Internet Explorer, on the other hand, is a constant temptation when opening a new tab. The landing page sports any number of enticing stories which just beg to be clicked. I mean, when you see the headline “Nicholas Cage Mistaken for Homeless Man, Kicked Out of Vegas Restaurant,” how on God’s green earth can you just ignore that? Because if it’s a choice between looking up a customer’s EPA ID or reading more about how Nick Cage got kicked out of a Vegas restaurant, the Cagemeister will win every time.
I do try to resist. Some of the more alluring headlines are clearly just clickbait, waiting for you to get sucked into a story that should be one page but instead is broken up into short paragraphs that require you to click from one page to the next and then the next, each page loaded with pop up ads. “20 Most Outrageous Celebrity Splits. You Won’t Believe Number 14!”

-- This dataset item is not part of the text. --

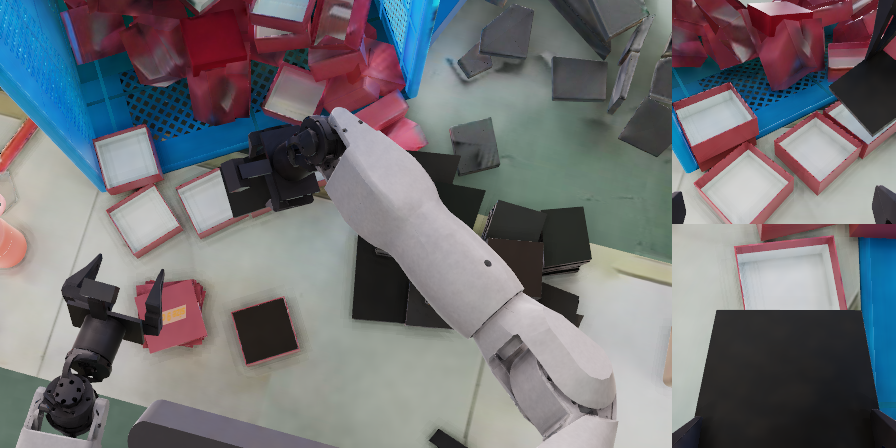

And then there was last week’s story, which I couldn’t believe was real: “Woman Accused of Starting Fawn Fire Was Boiling Bear Urine to Drink.” This headline was splashed across a woman’s mugshot. I’m sorry, I have willpower, but I’m not made of steel. Who can resist the draw of a news story that involves bear urine?
Eagerly I scanned the story, learning that the woman had been arrested under suspicion of starting the fire. There were all kinds of stats and facts about the fire itself, how many acres it had burned, how many dwellings were lost, how much money in property damage, blah blah blah. The one thing the story didn’t contain was the reason why this woman was drinking bear urine. And why the need to boil it first? Was this some new health kick? Bizarre religious ritual?
It wasn’t till days later, on my own time and on my personal computer, that I was able to find a news story that satisfied my curiosity about this woman’s choice of beverage. Something about hiking and being thirsty and seeing a puddle but realizing it had bear urine in it (how does one spot that anyway?) so she tried to filter it through a tea bag but that didn’t work so she tried to boil it, but the area was too wet to start a fire, so she ended up drinking the puddle (and bear urine) anyway.
So apparently our company will be phasing out Internet Explorer shortly and moving to Microsoft Edge. My hope is that the browser’s landing page will be plain and boring. Farewell Internet Explorer. You can keep your enticing news stories about Nicholas Cage and the Fawn Fire and UFOs and bear urine. There’s work to be done.